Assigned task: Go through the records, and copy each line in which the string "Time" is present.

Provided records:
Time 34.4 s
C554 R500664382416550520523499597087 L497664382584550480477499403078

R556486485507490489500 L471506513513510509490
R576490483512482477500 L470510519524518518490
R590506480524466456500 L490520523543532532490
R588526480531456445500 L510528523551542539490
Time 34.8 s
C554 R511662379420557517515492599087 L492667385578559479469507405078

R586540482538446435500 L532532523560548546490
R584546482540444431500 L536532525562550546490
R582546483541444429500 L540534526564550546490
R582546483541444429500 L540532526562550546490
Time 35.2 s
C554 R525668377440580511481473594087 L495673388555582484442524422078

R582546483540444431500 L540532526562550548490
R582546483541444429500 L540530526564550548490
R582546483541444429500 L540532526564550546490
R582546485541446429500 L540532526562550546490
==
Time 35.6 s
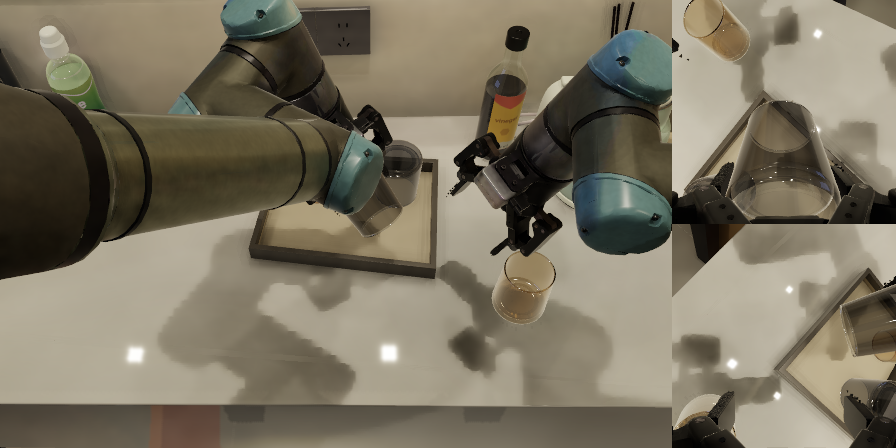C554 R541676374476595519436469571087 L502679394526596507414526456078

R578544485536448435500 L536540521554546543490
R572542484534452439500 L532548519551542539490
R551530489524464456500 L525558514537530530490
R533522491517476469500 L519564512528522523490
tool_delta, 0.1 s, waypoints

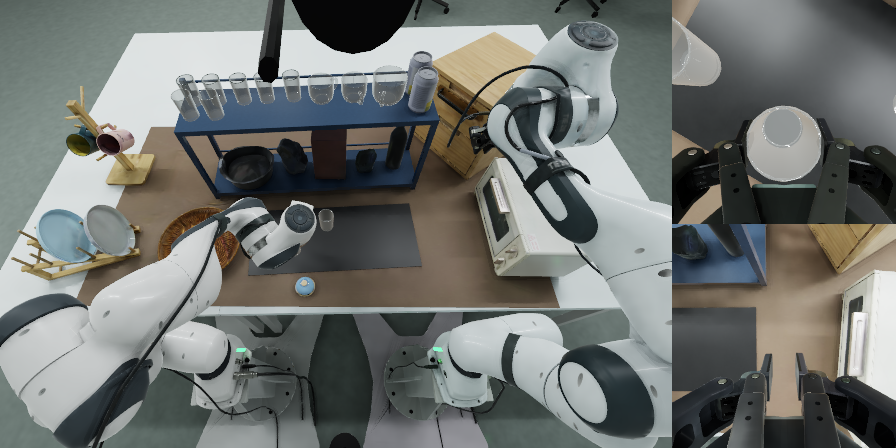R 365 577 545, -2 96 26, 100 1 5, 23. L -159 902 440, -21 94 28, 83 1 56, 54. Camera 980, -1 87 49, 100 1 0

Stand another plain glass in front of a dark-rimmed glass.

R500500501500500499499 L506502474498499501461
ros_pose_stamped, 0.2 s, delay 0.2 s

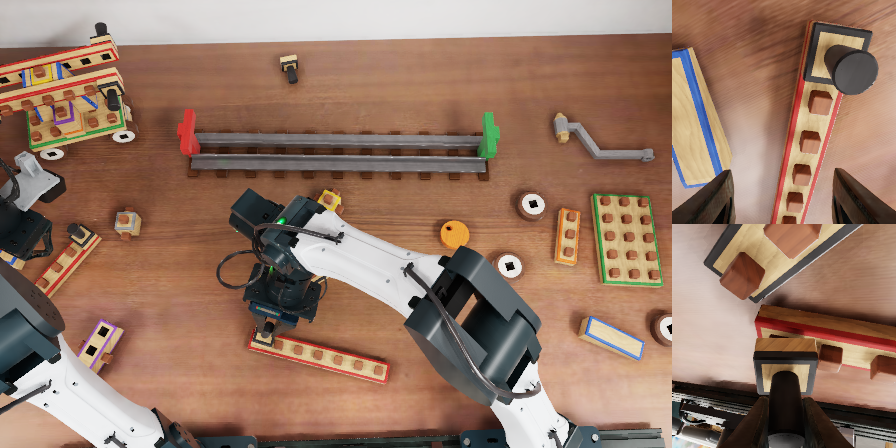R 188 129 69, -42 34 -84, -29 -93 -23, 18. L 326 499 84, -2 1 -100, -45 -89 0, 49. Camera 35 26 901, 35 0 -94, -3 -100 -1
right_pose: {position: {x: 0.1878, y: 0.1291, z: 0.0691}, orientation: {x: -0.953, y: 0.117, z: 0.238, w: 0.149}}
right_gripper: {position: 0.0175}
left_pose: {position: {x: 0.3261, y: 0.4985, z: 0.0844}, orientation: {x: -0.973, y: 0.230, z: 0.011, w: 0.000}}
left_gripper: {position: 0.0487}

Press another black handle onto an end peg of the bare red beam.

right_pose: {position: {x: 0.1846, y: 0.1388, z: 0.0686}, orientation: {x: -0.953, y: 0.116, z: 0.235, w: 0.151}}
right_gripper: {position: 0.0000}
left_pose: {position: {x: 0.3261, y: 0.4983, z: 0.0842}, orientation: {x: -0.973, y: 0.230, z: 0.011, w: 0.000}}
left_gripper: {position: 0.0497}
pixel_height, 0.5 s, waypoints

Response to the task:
Time 34.4 s
Time 34.8 s
Time 35.2 s
Time 35.6 s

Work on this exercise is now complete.